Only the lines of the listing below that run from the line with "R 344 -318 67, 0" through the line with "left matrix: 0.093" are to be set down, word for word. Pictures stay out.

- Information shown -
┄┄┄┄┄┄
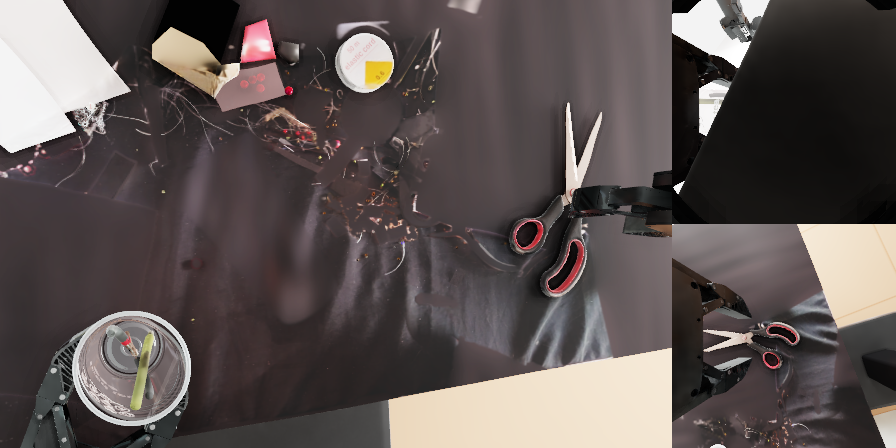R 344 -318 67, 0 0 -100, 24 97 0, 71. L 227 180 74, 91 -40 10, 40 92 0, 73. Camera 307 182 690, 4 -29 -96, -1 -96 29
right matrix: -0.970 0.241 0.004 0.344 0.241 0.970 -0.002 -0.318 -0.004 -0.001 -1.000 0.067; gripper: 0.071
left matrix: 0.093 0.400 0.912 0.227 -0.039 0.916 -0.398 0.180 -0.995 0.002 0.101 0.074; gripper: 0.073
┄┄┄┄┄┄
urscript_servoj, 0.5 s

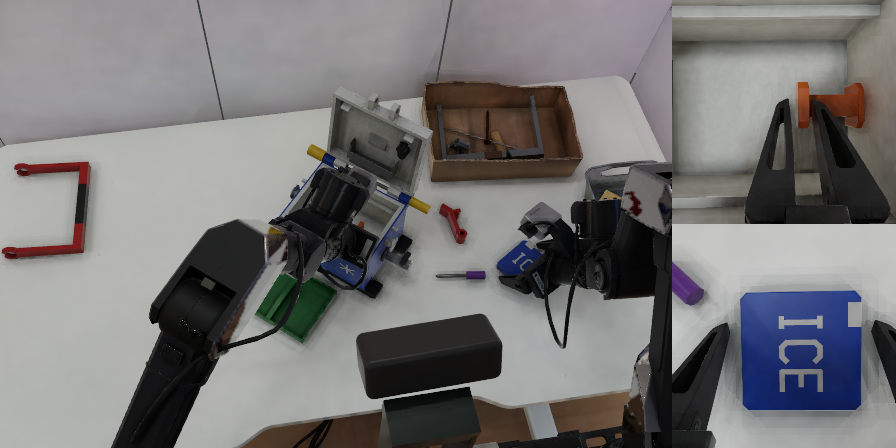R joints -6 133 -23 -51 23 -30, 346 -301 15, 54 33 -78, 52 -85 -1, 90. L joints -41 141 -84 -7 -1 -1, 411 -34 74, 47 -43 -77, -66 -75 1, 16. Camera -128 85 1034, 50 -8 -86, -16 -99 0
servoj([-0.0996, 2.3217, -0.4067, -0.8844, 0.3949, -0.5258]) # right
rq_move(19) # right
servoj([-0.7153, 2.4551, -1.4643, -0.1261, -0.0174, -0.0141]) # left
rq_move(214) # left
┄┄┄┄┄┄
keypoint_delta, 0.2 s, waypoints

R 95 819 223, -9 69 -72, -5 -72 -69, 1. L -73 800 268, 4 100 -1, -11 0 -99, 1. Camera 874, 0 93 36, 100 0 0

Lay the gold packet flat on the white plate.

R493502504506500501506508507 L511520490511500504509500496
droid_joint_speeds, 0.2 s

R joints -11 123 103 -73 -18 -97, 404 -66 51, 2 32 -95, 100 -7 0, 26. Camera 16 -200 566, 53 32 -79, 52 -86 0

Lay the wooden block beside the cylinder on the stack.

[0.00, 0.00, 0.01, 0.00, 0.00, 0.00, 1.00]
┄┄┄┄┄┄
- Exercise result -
R 344 -318 67, 0 0 -100, 24 97 0, 71. L 227 180 74, 91 -40 10, 40 92 0, 73. Camera 307 182 690, 4 -29 -96, -1 -96 29
right matrix: -0.970 0.241 0.004 0.344 0.241 0.970 -0.002 -0.318 -0.004 -0.001 -1.000 0.067; gripper: 0.071
left matrix: 0.093 0.400 0.912 0.227 -0.039 0.916 -0.398 0.180 -0.995 0.002 0.101 0.074; gripper: 0.073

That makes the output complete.